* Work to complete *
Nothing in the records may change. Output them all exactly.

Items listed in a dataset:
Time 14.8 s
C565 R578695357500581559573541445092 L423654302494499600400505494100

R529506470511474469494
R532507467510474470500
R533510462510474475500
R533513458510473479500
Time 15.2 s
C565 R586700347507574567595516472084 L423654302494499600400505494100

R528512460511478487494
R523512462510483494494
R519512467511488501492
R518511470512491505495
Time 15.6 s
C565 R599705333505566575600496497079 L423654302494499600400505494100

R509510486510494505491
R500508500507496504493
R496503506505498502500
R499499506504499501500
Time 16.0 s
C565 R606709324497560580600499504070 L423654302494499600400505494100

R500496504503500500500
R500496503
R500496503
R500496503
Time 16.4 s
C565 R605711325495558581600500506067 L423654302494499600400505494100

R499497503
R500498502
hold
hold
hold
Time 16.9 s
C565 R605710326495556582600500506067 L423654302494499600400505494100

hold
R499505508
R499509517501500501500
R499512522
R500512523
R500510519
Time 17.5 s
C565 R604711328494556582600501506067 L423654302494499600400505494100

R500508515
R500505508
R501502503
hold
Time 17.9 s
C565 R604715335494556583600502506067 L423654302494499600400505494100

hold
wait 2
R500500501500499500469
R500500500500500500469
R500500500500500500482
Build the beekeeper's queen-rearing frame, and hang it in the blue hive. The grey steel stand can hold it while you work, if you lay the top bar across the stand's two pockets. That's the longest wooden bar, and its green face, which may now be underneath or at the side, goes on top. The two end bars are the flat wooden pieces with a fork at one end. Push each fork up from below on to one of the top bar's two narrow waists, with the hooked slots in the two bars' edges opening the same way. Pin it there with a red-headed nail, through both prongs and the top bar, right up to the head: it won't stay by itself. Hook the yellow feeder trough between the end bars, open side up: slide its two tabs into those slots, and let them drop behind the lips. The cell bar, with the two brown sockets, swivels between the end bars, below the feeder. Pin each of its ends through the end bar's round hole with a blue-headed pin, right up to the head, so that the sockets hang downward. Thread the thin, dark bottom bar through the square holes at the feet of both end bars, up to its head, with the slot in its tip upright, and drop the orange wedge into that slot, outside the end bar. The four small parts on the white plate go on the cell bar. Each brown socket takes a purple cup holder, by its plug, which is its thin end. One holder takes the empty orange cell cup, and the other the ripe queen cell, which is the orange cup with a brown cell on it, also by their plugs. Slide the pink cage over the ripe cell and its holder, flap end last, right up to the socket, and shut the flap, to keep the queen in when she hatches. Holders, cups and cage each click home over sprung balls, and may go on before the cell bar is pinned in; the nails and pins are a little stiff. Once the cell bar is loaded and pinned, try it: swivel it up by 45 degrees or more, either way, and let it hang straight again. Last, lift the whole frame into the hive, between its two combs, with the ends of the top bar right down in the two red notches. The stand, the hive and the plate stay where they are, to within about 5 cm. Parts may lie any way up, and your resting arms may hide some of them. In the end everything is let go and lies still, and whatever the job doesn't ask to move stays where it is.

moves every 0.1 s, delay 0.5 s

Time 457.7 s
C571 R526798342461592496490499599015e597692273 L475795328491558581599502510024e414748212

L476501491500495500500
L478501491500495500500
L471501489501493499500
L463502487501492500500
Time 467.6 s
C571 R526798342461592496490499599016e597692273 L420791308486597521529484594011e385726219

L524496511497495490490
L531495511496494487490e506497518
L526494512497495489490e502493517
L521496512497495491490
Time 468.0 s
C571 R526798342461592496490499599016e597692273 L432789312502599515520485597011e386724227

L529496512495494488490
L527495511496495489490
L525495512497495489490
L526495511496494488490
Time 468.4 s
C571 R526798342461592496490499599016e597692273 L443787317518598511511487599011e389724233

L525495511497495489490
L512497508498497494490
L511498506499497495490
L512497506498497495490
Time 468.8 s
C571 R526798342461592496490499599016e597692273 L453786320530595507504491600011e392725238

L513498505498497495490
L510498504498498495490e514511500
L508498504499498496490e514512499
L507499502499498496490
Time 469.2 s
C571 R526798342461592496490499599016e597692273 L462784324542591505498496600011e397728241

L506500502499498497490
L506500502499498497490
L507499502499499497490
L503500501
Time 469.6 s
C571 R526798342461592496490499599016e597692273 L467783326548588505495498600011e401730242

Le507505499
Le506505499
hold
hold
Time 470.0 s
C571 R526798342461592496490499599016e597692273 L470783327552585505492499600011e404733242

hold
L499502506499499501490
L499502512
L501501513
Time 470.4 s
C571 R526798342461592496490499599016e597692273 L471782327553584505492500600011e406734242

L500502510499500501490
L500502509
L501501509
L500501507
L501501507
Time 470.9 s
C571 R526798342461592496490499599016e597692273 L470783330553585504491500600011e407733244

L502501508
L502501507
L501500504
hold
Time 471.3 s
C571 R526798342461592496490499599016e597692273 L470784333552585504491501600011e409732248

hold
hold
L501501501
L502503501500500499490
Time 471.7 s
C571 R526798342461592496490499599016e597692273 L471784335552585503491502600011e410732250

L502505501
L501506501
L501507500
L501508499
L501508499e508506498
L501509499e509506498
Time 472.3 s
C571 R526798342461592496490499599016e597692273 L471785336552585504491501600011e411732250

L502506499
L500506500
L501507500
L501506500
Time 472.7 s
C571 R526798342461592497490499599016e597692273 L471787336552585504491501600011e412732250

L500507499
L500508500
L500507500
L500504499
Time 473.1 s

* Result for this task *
Time 14.8 s
C565 R578695357500581559573541445092 L423654302494499600400505494100

R529506470511474469494
R532507467510474470500
R533510462510474475500
R533513458510473479500
Time 15.2 s
C565 R586700347507574567595516472084 L423654302494499600400505494100

R528512460511478487494
R523512462510483494494
R519512467511488501492
R518511470512491505495
Time 15.6 s
C565 R599705333505566575600496497079 L423654302494499600400505494100

R509510486510494505491
R500508500507496504493
R496503506505498502500
R499499506504499501500
Time 16.0 s
C565 R606709324497560580600499504070 L423654302494499600400505494100

R500496504503500500500
R500496503
R500496503
R500496503
Time 16.4 s
C565 R605711325495558581600500506067 L423654302494499600400505494100

R499497503
R500498502
hold
hold
hold
Time 16.9 s
C565 R605710326495556582600500506067 L423654302494499600400505494100

hold
R499505508
R499509517501500501500
R499512522
R500512523
R500510519
Time 17.5 s
C565 R604711328494556582600501506067 L423654302494499600400505494100

R500508515
R500505508
R501502503
hold
Time 17.9 s
C565 R604715335494556583600502506067 L423654302494499600400505494100

hold
wait 2
R500500501500499500469
R500500500500500500469
R500500500500500500482
Build the beekeeper's queen-rearing frame, and hang it in the blue hive. The grey steel stand can hold it while you work, if you lay the top bar across the stand's two pockets. That's the longest wooden bar, and its green face, which may now be underneath or at the side, goes on top. The two end bars are the flat wooden pieces with a fork at one end. Push each fork up from below on to one of the top bar's two narrow waists, with the hooked slots in the two bars' edges opening the same way. Pin it there with a red-headed nail, through both prongs and the top bar, right up to the head: it won't stay by itself. Hook the yellow feeder trough between the end bars, open side up: slide its two tabs into those slots, and let them drop behind the lips. The cell bar, with the two brown sockets, swivels between the end bars, below the feeder. Pin each of its ends through the end bar's round hole with a blue-headed pin, right up to the head, so that the sockets hang downward. Thread the thin, dark bottom bar through the square holes at the feet of both end bars, up to its head, with the slot in its tip upright, and drop the orange wedge into that slot, outside the end bar. The four small parts on the white plate go on the cell bar. Each brown socket takes a purple cup holder, by its plug, which is its thin end. One holder takes the empty orange cell cup, and the other the ripe queen cell, which is the orange cup with a brown cell on it, also by their plugs. Slide the pink cage over the ripe cell and its holder, flap end last, right up to the socket, and shut the flap, to keep the queen in when she hatches. Holders, cups and cage each click home over sprung balls, and may go on before the cell bar is pinned in; the nails and pins are a little stiff. Once the cell bar is loaded and pinned, try it: swivel it up by 45 degrees or more, either way, and let it hang straight again. Last, lift the whole frame into the hive, between its two combs, with the ends of the top bar right down in the two red notches. The stand, the hive and the plate stay where they are, to within about 5 cm. Parts may lie any way up, and your resting arms may hide some of them. In the end everything is let go and lies still, and whatever the job doesn't ask to move stays where it is.

moves every 0.1 s, delay 0.5 s

Time 457.7 s
C571 R526798342461592496490499599015e597692273 L475795328491558581599502510024e414748212

L476501491500495500500
L478501491500495500500
L471501489501493499500
L463502487501492500500
Time 467.6 s
C571 R526798342461592496490499599016e597692273 L420791308486597521529484594011e385726219

L524496511497495490490
L531495511496494487490e506497518
L526494512497495489490e502493517
L521496512497495491490
Time 468.0 s
C571 R526798342461592496490499599016e597692273 L432789312502599515520485597011e386724227

L529496512495494488490
L527495511496495489490
L525495512497495489490
L526495511496494488490
Time 468.4 s
C571 R526798342461592496490499599016e597692273 L443787317518598511511487599011e389724233

L525495511497495489490
L512497508498497494490
L511498506499497495490
L512497506498497495490
Time 468.8 s
C571 R526798342461592496490499599016e597692273 L453786320530595507504491600011e392725238

L513498505498497495490
L510498504498498495490e514511500
L508498504499498496490e514512499
L507499502499498496490
Time 469.2 s
C571 R526798342461592496490499599016e597692273 L462784324542591505498496600011e397728241

L506500502499498497490
L506500502499498497490
L507499502499499497490
L503500501
Time 469.6 s
C571 R526798342461592496490499599016e597692273 L467783326548588505495498600011e401730242

Le507505499
Le506505499
hold
hold
Time 470.0 s
C571 R526798342461592496490499599016e597692273 L470783327552585505492499600011e404733242

hold
L499502506499499501490
L499502512
L501501513
Time 470.4 s
C571 R526798342461592496490499599016e597692273 L471782327553584505492500600011e406734242

L500502510499500501490
L500502509
L501501509
L500501507
L501501507
Time 470.9 s
C571 R526798342461592496490499599016e597692273 L470783330553585504491500600011e407733244

L502501508
L502501507
L501500504
hold
Time 471.3 s
C571 R526798342461592496490499599016e597692273 L470784333552585504491501600011e409732248

hold
hold
L501501501
L502503501500500499490
Time 471.7 s
C571 R526798342461592496490499599016e597692273 L471784335552585503491502600011e410732250

L502505501
L501506501
L501507500
L501508499
L501508499e508506498
L501509499e509506498
Time 472.3 s
C571 R526798342461592496490499599016e597692273 L471785336552585504491501600011e411732250

L502506499
L500506500
L501507500
L501506500
Time 472.7 s
C571 R526798342461592497490499599016e597692273 L471787336552585504491501600011e412732250

L500507499
L500508500
L500507500
L500504499
Time 473.1 s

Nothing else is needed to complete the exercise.